Probably the least surprising entry in this list, rats (typically brown rats) often live in sewer systems, where they can travel freely and access shelter, food and water. And we tend to unwittingly attract them by discarding food and fat down drains, significantly increasing the chances of infestation.

Rats make themselves at home in drains and sewers and this is clearly demonstrated by the nest that this rat has made from wipes and sanitary napkins in this manhole chamber, you can clearly see the female rat heading back to the nest as the manhole lid is removed.  All too often humans make the drains and sewers very comfy for the rats by discarding items into the drainage system that should never ever be put down drains.

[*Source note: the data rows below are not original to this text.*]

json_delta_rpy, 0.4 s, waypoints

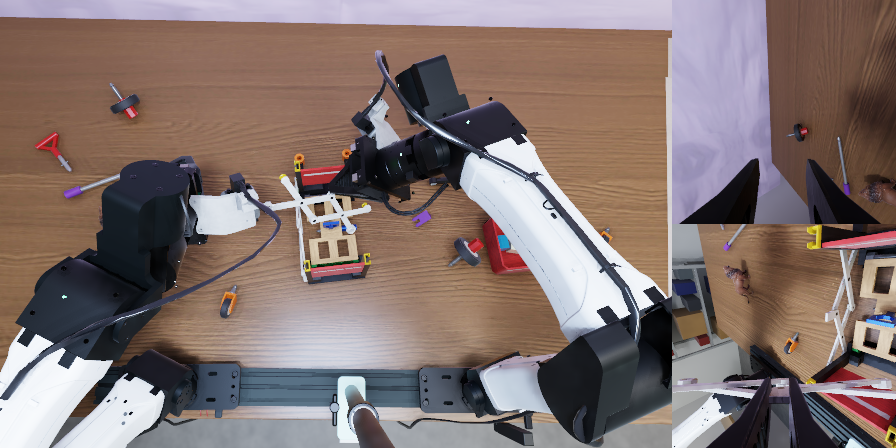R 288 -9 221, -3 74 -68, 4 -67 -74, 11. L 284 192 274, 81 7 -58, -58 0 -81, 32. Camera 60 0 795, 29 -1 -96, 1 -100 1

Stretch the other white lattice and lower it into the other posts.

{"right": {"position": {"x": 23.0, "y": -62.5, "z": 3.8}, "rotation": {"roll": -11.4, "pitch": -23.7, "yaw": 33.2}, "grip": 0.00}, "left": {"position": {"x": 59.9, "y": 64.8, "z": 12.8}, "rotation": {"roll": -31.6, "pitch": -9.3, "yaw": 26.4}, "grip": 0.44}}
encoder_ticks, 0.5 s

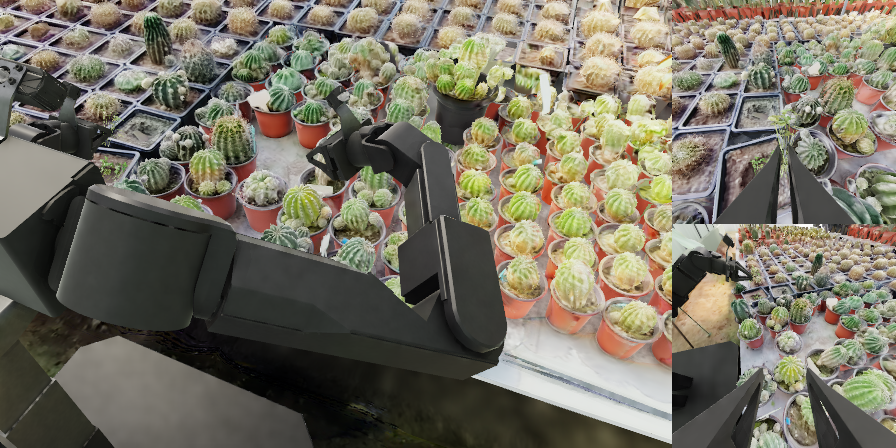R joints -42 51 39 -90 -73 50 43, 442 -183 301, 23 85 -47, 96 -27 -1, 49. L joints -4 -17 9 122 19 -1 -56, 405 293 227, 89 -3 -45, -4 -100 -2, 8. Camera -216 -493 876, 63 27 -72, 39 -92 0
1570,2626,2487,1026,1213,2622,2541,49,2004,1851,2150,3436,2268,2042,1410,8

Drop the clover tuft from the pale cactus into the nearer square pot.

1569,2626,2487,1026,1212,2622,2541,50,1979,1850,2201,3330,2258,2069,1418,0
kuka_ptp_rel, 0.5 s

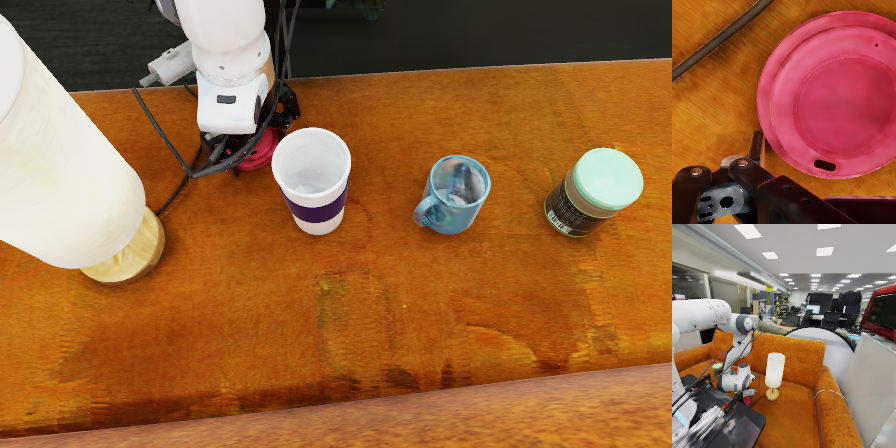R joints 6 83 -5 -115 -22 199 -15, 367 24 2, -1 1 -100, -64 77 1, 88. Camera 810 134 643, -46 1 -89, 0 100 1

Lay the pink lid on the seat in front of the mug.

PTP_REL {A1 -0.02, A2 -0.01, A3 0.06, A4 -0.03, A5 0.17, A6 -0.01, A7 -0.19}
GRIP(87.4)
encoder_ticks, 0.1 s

Rats can cause real problems in sewer systems because their ultra-strong teeth are capable of chewing through concrete and consequently causing considerable structural damage.  UKDN Waterflow (LG) provide CCTV surveys to identify the defective pipework and offer repair solutions, such as patch liners to cover the broken or displaced joint removing access for the rats.  Details of the surveys available can be found here.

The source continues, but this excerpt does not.